Il bosco deve essere nostro perché tutti quei colori e rumori sono nostri, come nostro è il ruscello che corre sotto la casa e il suo gorgoglio che accompagna i racconti della nonna nel silenzio della notte.

Quando hanno rubato il regno, la regina è stata trasformata in nonna: in mia nonna, per l’esattezza.

E’ tutto abbastanza complicato ma io posso capire, perché sono il predestinato che riscatterà il bosco.

Adesso che anch’io so, devo passare all’azione. La nonna mi spiega come fare.

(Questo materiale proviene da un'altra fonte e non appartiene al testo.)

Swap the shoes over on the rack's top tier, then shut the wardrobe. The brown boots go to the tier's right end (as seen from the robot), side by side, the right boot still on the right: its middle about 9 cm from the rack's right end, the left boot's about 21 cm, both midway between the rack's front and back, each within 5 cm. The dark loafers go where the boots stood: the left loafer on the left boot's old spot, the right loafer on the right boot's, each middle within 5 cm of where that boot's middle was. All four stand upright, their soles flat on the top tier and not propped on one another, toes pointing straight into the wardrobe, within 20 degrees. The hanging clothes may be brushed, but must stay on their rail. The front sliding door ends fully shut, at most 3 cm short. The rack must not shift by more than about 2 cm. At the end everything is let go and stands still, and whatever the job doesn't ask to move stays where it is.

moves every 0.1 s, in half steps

La prima notte che sono uscito dalla finestra e nel buio ho percorso la strada fino al paese, per andare a tagliare le gomme dell’automobile del sindaco, ho avuto paura.

Dopo qualche giorno il papà, a tavola, ha raccontato che qualcuno aveva tagliato le gomme del Beppe Tanoli, che non è il sindaco. Ho guardato la nonna che fissava un punto sulla tovaglia. Devo essere arrossito ma nessuno ci ha fatto caso.

Quella sera ho atteso che la nonna parlasse, senza chiudere occhio, ma lei non ha fatto cenno all’errore; mi ha dato un altro incarico.

Per la seconda missione ho dovuto rubare un po’ di vernice del papà: quella con cui lo aiuto a ritinteggiare la staccionata.

La porta della zia Carla, tutta intarsiata, di un bel legno scuro, adesso è verde.

Il papà non va spesso in paese perché non ha voglia di parlare. Il suo dolore lo isola e non lo lascia mai.

Ogni volta che è costretto a recarsi là, torna e racconta di questi teppisti che vengono probabilmente da fuori.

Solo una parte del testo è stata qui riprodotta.